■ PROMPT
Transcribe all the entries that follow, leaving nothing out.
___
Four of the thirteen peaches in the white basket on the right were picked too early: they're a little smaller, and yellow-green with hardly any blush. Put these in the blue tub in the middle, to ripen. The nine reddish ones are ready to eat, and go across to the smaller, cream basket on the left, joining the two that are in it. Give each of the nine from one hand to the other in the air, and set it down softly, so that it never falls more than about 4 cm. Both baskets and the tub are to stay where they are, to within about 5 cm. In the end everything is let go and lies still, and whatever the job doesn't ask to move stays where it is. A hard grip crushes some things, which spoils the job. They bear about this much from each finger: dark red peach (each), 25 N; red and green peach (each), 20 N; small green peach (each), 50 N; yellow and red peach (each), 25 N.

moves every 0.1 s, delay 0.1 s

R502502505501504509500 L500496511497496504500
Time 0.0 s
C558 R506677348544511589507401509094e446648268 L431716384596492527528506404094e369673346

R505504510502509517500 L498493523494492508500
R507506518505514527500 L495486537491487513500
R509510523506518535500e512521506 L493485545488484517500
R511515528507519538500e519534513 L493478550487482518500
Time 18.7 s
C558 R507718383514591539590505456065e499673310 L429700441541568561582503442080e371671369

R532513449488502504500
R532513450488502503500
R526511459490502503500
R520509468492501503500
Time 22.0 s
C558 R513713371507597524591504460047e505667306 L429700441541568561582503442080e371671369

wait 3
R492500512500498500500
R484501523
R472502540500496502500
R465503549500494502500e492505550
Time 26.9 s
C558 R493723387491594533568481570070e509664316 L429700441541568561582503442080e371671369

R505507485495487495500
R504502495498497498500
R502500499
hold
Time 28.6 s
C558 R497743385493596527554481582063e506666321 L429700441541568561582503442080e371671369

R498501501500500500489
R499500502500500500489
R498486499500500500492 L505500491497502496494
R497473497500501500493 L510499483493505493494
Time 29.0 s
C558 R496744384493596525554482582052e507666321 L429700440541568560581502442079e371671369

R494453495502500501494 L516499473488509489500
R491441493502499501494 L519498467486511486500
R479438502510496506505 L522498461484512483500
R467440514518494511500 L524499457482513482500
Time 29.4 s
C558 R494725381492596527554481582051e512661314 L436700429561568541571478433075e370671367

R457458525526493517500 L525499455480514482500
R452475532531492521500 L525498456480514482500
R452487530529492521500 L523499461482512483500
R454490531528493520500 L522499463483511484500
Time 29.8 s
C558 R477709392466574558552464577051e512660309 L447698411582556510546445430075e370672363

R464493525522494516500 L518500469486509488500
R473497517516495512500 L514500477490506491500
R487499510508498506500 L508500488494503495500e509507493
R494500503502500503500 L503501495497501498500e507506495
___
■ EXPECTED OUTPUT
Four of the thirteen peaches in the white basket on the right were picked too early: they're a little smaller, and yellow-green with hardly any blush. Put these in the blue tub in the middle, to ripen. The nine reddish ones are ready to eat, and go across to the smaller, cream basket on the left, joining the two that are in it. Give each of the nine from one hand to the other in the air, and set it down softly, so that it never falls more than about 4 cm. Both baskets and the tub are to stay where they are, to within about 5 cm. In the end everything is let go and lies still, and whatever the job doesn't ask to move stays where it is. A hard grip crushes some things, which spoils the job. They bear about this much from each finger: dark red peach (each), 25 N; red and green peach (each), 20 N; small green peach (each), 50 N; yellow and red peach (each), 25 N.

moves every 0.1 s, delay 0.1 s

R502502505501504509500 L500496511497496504500
Time 0.0 s
C558 R506677348544511589507401509094e446648268 L431716384596492527528506404094e369673346

R505504510502509517500 L498493523494492508500
R507506518505514527500 L495486537491487513500
R509510523506518535500e512521506 L493485545488484517500
R511515528507519538500e519534513 L493478550487482518500
Time 18.7 s
C558 R507718383514591539590505456065e499673310 L429700441541568561582503442080e371671369

R532513449488502504500
R532513450488502503500
R526511459490502503500
R520509468492501503500
Time 22.0 s
C558 R513713371507597524591504460047e505667306 L429700441541568561582503442080e371671369

wait 3
R492500512500498500500
R484501523
R472502540500496502500
R465503549500494502500e492505550
Time 26.9 s
C558 R493723387491594533568481570070e509664316 L429700441541568561582503442080e371671369

R505507485495487495500
R504502495498497498500
R502500499
hold
Time 28.6 s
C558 R497743385493596527554481582063e506666321 L429700441541568561582503442080e371671369

R498501501500500500489
R499500502500500500489
R498486499500500500492 L505500491497502496494
R497473497500501500493 L510499483493505493494
Time 29.0 s
C558 R496744384493596525554482582052e507666321 L429700440541568560581502442079e371671369

R494453495502500501494 L516499473488509489500
R491441493502499501494 L519498467486511486500
R479438502510496506505 L522498461484512483500
R467440514518494511500 L524499457482513482500
Time 29.4 s
C558 R494725381492596527554481582051e512661314 L436700429561568541571478433075e370671367

R457458525526493517500 L525499455480514482500
R452475532531492521500 L525498456480514482500
R452487530529492521500 L523499461482512483500
R454490531528493520500 L522499463483511484500
Time 29.8 s
C558 R477709392466574558552464577051e512660309 L447698411582556510546445430075e370672363

R464493525522494516500 L518500469486509488500
R473497517516495512500 L514500477490506491500
R487499510508498506500 L508500488494503495500e509507493
R494500503502500503500 L503501495497501498500e507506495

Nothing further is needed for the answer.